The Government for its part contends that this revenue gap can be closed by its tax cuts. Its argument is that tax cuts will incentivise people and businesses, and in that way increase our economic growth, and thus our capacity to pay for the services that we demand. The empirical evidence, however, shows that there is no correlation between present overall levels of taxation and any country’s economic growth rate.
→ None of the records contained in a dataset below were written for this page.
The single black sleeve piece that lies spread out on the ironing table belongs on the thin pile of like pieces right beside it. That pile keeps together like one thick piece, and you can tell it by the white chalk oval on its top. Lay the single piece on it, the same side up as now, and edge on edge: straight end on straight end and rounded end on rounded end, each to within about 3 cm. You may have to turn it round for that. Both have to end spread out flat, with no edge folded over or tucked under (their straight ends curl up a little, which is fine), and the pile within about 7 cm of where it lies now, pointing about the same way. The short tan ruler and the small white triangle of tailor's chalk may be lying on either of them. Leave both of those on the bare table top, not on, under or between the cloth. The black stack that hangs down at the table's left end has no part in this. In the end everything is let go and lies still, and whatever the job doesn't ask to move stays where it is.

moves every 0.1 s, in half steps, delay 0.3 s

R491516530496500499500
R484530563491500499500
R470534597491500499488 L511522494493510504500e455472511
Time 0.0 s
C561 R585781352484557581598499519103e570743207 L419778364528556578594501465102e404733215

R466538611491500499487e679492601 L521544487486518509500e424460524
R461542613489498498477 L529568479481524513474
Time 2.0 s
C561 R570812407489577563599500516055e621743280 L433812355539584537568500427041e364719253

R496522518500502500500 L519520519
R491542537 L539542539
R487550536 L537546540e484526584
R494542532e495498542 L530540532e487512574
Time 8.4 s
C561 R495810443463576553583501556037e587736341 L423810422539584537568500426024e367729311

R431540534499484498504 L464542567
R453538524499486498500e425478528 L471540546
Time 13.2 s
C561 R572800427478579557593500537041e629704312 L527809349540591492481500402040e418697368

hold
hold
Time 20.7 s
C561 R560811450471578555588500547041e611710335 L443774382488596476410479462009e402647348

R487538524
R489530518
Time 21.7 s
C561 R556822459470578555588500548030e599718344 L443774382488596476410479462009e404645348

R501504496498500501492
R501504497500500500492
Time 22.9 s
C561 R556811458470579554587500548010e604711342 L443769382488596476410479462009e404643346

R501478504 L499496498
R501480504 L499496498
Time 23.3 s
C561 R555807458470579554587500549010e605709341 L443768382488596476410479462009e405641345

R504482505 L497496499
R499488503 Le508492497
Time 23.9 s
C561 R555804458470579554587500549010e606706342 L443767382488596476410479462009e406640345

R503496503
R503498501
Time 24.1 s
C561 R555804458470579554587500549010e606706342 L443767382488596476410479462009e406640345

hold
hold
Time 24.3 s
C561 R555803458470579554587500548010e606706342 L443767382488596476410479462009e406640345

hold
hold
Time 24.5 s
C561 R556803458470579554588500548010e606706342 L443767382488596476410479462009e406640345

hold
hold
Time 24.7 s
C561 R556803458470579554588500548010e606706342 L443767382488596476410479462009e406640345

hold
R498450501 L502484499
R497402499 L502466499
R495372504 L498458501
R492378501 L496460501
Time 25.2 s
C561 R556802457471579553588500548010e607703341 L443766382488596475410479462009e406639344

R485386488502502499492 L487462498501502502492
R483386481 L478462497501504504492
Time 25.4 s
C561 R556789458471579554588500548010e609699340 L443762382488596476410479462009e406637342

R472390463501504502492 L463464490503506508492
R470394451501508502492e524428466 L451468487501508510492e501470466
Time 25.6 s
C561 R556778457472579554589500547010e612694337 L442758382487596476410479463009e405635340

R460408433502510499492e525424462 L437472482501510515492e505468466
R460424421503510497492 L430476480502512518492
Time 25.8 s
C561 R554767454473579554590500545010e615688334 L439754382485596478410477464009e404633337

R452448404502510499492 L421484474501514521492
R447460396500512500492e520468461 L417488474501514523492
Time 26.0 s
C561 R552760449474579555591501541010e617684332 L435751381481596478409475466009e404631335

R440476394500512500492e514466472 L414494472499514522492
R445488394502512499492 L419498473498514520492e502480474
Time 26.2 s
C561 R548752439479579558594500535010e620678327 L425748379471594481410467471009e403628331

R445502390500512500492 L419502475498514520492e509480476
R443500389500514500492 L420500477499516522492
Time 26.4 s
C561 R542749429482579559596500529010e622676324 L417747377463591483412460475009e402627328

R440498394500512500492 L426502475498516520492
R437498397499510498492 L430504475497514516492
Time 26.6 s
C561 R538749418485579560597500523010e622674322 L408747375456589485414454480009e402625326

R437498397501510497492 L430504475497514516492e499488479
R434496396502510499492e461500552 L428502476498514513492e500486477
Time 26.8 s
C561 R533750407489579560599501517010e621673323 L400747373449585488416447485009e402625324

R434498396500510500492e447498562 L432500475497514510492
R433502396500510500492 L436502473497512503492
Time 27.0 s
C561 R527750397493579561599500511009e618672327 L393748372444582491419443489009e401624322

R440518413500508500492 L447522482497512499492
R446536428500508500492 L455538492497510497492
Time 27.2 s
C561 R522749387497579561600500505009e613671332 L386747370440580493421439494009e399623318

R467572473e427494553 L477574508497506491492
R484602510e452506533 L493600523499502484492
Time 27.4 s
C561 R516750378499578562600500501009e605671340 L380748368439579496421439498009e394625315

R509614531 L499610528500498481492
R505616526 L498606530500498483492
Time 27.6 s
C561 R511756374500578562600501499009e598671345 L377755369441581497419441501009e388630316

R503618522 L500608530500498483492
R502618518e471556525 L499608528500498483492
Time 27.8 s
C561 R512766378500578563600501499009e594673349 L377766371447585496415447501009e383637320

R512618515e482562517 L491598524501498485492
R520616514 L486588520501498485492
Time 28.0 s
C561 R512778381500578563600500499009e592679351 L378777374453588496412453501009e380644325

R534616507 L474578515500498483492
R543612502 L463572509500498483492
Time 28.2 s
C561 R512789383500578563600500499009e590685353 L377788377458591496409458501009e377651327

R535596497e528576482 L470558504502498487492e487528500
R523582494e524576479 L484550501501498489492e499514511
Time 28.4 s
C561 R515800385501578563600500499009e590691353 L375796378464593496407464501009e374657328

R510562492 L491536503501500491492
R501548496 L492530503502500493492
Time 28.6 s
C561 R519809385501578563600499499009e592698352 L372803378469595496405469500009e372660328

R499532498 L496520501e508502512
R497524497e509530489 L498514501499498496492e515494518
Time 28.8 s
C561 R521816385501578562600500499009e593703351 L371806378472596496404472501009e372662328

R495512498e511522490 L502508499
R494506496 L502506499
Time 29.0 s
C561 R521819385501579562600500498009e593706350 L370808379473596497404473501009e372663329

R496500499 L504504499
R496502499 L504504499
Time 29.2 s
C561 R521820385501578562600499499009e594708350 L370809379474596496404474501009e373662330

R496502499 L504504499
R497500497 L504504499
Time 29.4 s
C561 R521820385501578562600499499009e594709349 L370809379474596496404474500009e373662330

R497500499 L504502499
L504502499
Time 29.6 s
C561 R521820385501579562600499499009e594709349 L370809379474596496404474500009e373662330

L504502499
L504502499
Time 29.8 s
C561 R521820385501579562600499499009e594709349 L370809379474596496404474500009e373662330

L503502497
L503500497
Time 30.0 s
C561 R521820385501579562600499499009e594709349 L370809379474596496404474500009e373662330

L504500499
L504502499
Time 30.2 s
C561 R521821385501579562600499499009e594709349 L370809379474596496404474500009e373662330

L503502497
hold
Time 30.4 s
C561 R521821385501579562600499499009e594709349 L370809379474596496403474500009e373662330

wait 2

Instead, taxation is the price we pay to live in a civilised society. Thus, what really matters is what a country does with its taxation revenue. If it is spent wisely on functions, such as research and development, education and training, health, and infrastructure, then this taxation can actually increase the nation’s economic capacity.

Thus, far from reducing economic growth, unless taxation revenue is sufficient to pay for these services and maintain a socially inclusive society, the economic stagnation experience over the last decade will most likely continue. Furthermore, the additional revenue required should amount to no more than 3% of GDP, and it would be achieved over the next few decades. That would still leave Australian taxation levels well below the OECD average, and below New Zealand’s present level.

Michael Keating is a former Secretary of the Departments of Finance and Prime Minister & Cabinet. The issues discussed here are the principal focus of his recent book, Fair Share, which was co-authored with Stephen Bell, and published by MUP in March this year.